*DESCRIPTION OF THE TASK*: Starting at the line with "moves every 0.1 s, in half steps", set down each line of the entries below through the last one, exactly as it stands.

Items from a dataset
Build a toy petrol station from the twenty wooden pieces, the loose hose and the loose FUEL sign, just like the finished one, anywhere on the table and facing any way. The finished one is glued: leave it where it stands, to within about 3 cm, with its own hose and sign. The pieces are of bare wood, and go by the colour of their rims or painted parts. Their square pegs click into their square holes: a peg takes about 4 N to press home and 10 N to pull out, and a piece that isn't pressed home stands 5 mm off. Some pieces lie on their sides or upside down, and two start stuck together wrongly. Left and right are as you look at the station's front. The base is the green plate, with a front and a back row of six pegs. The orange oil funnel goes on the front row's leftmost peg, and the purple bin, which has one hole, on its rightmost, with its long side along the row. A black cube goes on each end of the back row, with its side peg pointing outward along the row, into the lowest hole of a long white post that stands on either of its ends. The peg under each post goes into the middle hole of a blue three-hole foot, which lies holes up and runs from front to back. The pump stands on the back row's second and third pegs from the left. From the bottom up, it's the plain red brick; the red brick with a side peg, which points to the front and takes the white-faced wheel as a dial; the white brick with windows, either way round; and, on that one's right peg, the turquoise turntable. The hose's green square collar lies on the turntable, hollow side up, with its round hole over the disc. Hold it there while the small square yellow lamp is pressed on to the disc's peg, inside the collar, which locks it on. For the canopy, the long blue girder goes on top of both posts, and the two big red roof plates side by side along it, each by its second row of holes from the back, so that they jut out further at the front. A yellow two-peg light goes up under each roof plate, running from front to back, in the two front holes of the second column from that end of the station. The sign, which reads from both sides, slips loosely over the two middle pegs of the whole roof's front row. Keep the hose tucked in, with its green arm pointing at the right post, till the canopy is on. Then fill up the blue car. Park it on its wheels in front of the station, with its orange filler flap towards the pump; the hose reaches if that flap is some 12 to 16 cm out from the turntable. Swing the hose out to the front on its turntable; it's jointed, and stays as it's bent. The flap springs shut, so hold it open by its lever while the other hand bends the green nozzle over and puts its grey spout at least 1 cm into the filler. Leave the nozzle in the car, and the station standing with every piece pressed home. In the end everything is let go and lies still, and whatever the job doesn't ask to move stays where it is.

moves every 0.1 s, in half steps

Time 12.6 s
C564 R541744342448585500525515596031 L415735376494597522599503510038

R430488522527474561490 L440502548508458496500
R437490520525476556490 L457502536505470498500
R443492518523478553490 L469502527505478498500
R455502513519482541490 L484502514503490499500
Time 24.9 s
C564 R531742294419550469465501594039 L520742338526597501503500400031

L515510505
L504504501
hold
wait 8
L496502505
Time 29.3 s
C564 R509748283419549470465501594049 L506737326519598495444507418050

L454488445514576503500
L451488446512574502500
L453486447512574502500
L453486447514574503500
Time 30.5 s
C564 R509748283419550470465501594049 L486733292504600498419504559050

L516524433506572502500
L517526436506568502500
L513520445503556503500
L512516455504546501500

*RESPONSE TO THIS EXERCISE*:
moves every 0.1 s, in half steps

Time 12.6 s
C564 R541744342448585500525515596031 L415735376494597522599503510038

R430488522527474561490 L440502548508458496500
R437490520525476556490 L457502536505470498500
R443492518523478553490 L469502527505478498500
R455502513519482541490 L484502514503490499500
Time 24.9 s
C564 R531742294419550469465501594039 L520742338526597501503500400031

L515510505
L504504501
hold
wait 8
L496502505
Time 29.3 s
C564 R509748283419549470465501594049 L506737326519598495444507418050

L454488445514576503500
L451488446512574502500
L453486447512574502500
L453486447514574503500
Time 30.5 s
C564 R509748283419550470465501594049 L486733292504600498419504559050

L516524433506572502500
L517526436506568502500
L513520445503556503500
L512516455504546501500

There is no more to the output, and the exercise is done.